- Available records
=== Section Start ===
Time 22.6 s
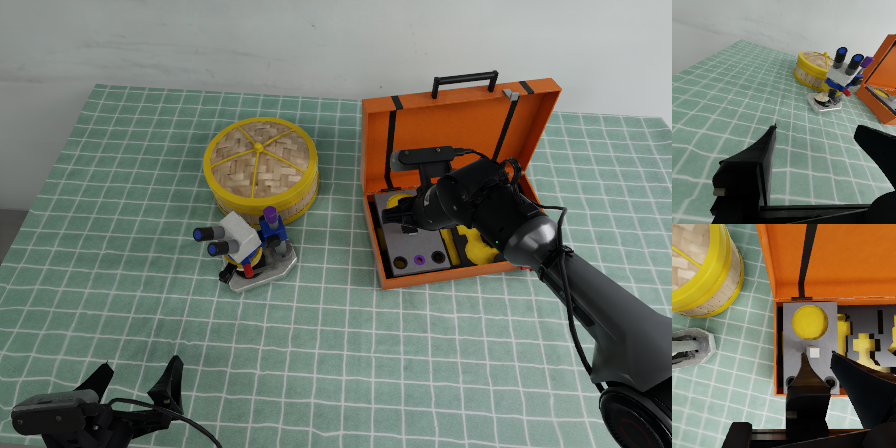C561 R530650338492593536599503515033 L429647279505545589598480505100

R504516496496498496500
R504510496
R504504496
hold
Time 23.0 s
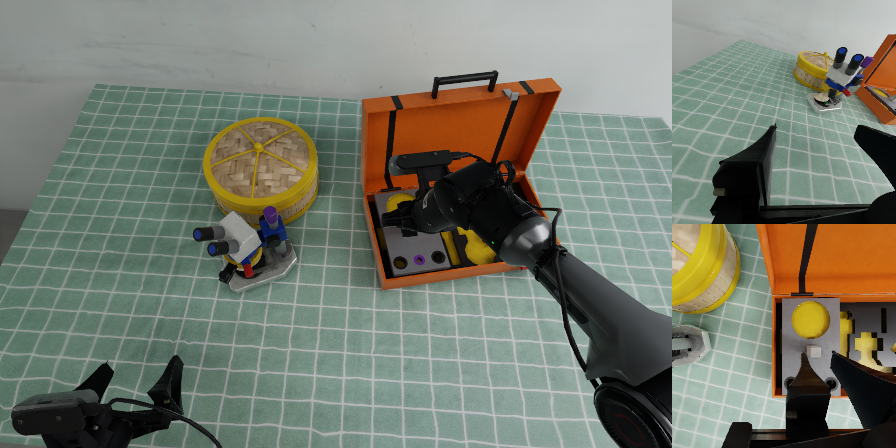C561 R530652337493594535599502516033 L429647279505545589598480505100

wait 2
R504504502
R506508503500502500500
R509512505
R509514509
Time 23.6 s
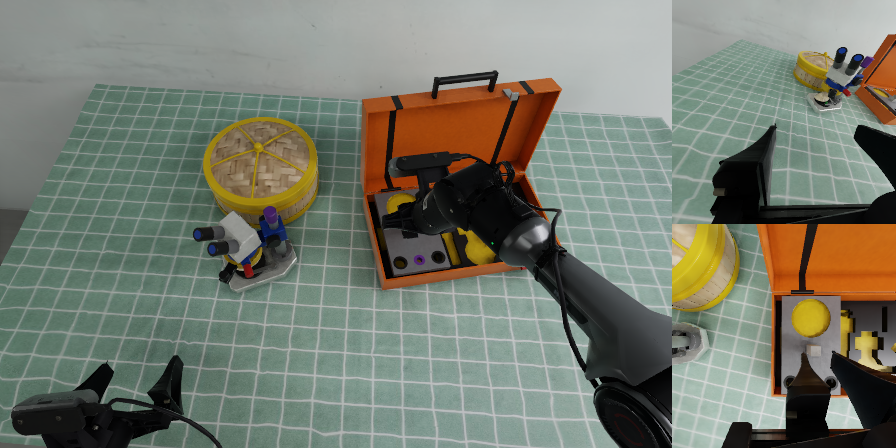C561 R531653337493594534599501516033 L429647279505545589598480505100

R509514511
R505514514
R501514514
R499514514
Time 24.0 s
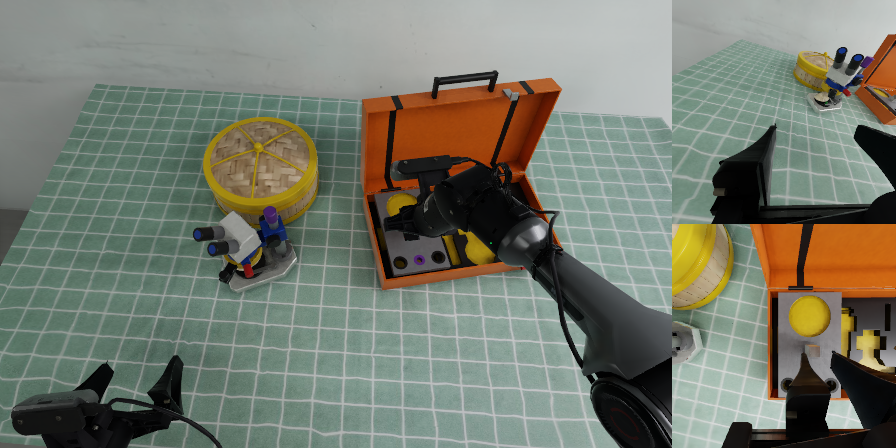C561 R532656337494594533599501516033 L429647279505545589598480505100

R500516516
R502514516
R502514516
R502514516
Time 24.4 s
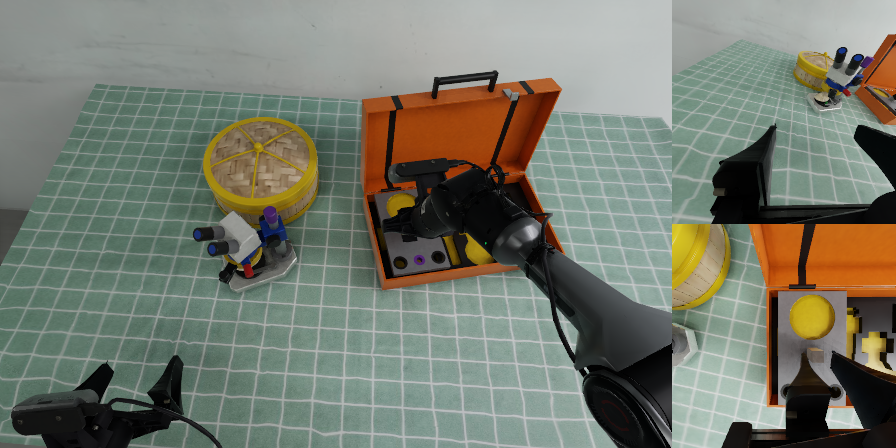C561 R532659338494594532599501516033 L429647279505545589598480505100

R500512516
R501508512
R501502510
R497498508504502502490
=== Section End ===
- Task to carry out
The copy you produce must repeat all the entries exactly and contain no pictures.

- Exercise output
Time 22.6 s
C561 R530650338492593536599503515033 L429647279505545589598480505100

R504516496496498496500
R504510496
R504504496
hold
Time 23.0 s
C561 R530652337493594535599502516033 L429647279505545589598480505100

wait 2
R504504502
R506508503500502500500
R509512505
R509514509
Time 23.6 s
C561 R531653337493594534599501516033 L429647279505545589598480505100

R509514511
R505514514
R501514514
R499514514
Time 24.0 s
C561 R532656337494594533599501516033 L429647279505545589598480505100

R500516516
R502514516
R502514516
R502514516
Time 24.4 s
C561 R532659338494594532599501516033 L429647279505545589598480505100

R500512516
R501508512
R501502510
R497498508504502502490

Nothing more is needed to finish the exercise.